I've made some edits to the top of the page, and I thought I should explain them so that they don't get needlessly reverted.
- the fact that mortgages differ in form the world over means that we need to avoid a term like "conditional pledge", or "lien", which have specific meanings in some jurisdictions that exclude mortgages. I've used "method" as a neutral term.
- "chattels" is a bit too specific and technical "other property" will do I suggest.
- I've reduced or removed references to real property, "fee simple" and so on. Ship mortgages are just too important to ignore mortgages of personalty.
- I've tried to reduce the level of technicality slightly (eg in definition of a mortgage by demise)
- I think The property is offered as security to the lender by way of a legal charge (technically charge by deed expressed to be by way of legal mortgage) to ensure the debt is honoured. is much too technical, since it doesn't really say what a "legal charge" is, and the terminology "deed... legal mortgage" sounds very England and Wales POV to me.
- The following text:
In legal terms, the creation of a mortgage by legal charge gives the legal title of the land to the debtor and an equitable title (called "equity of redemption") to the creditor. The legal title, however, only exists as a security for a debt and does not convey any title or powers associated with real property.
Is simply wrong (there is an equity of redemption in both classes of mortgage and the legal title in the mortgagor is far from illusory; the creditor does not gain an equitable title -- the debtor has the equity of redemption -- they have a charge) etc.
- It may be that in some jurisdictions the registering of a mortgage creates a lien, but not here and not, I suspect, in quite a few other places. Besides a lien isn't a mortgage everywhere.
- In England and Wales there are still two ways of mortgaging real property: by demise of leasehold or by way of legal charge, so I have deleted an inaccuracy there.
- I've deleted everything that is said about mortgage instruments. Until I've seen some evidence of any common form of instrument, it should stay that way. I can grant a mortgage by way of deed, I suspect I can grant an equitable mortgage more easily than that still.
- I've added some more explanation to the history section and I am actively researching the position in US states to augment my own knowledge of EW. Francis Davey 22:15, 7 November 2005 (UTC)
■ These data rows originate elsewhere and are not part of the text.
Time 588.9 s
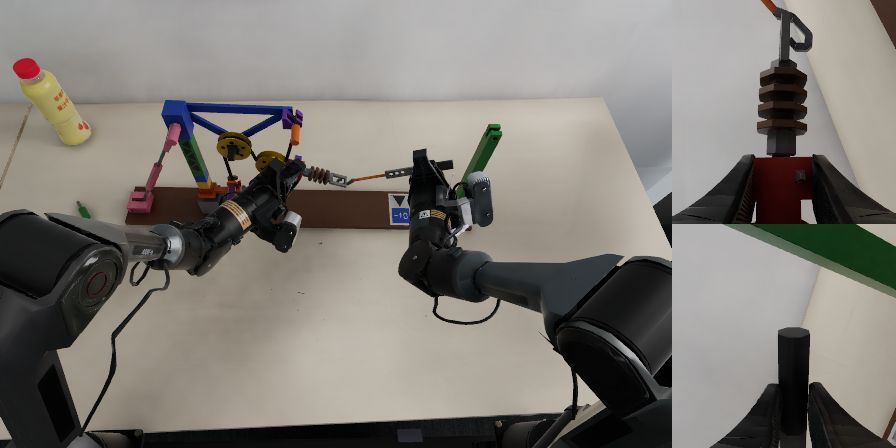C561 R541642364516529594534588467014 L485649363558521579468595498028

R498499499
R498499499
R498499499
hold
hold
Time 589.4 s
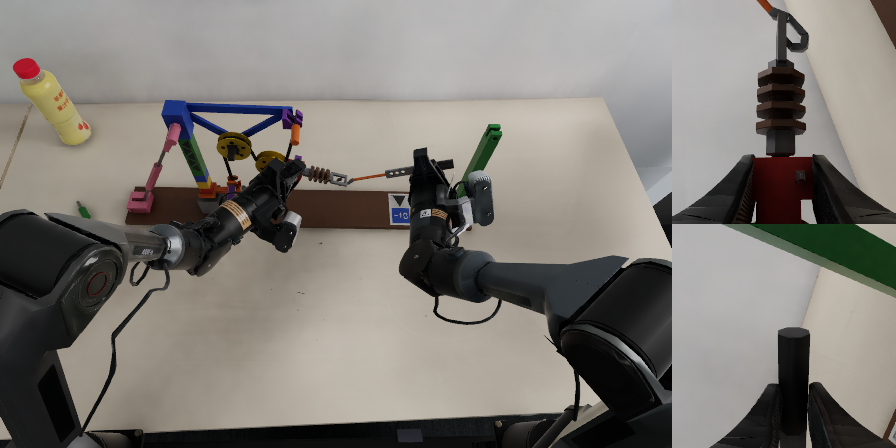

As written the definition part of this article is hopeless. First it assumes that all mortgages are mortgages of real property -- whereas it was perfectly possible to mortgage any property and indeed ship mortgages are very important in England and Wales. Second, in my common law jurisdiction, a lien is quite a different thing from a mortgage. The notions may have merged elsewhere, but that needs to be clear in the definition. Hmmmmm. Francis Davey 20:45, 26 August 2005 (UTC)
- I've just tried to improve the accuracy a bit. Historically mortgages are not liens (I checked). Francis Davey 19:41, 1 September 2005 (UTC)
No offense to the people who wrote this article, but (to a layman) it reads like it was translated (badly) from another language. Just try the 2nd paragraph:
- At common law, a mortgage was a conveyance that on its face was absolute and conveyed a fee simple estate, but which was in fact conditional, and would be of no effect if certain conditions were met --- usually, but not necessarily, the payment of a debt by the original landowner. Hence the word "mortgage," Law French for "dead pledge;" that is, it was absolute in form and in theory required no further steps to be taken by the creditor.
Can someone who understands it better than I please clarify the article. (I would if I know more about them) →Raul654 10:19, Feb 1, 2004 (UTC)
Can anyone add the history of mortgages? I know they were not known under Roman law; I know that one pope had to issue special bulla to allow mortgages in Poland - i know that they were popular in Poland since XIV or XV century, the same with Bohemia, and that Polish laws on mortgage were partly then adopted by Prussians (and Austrians too?)... Szopen
I've heard that most US mortgages are based on a 360 day year. Using the equations provided, they match with numbers of an amateurization schedule that supposedly fit a 360 day year calculation. Does anyone know the specifics of this?--Mylon 14:59, 2 Apr 2005 (UTC)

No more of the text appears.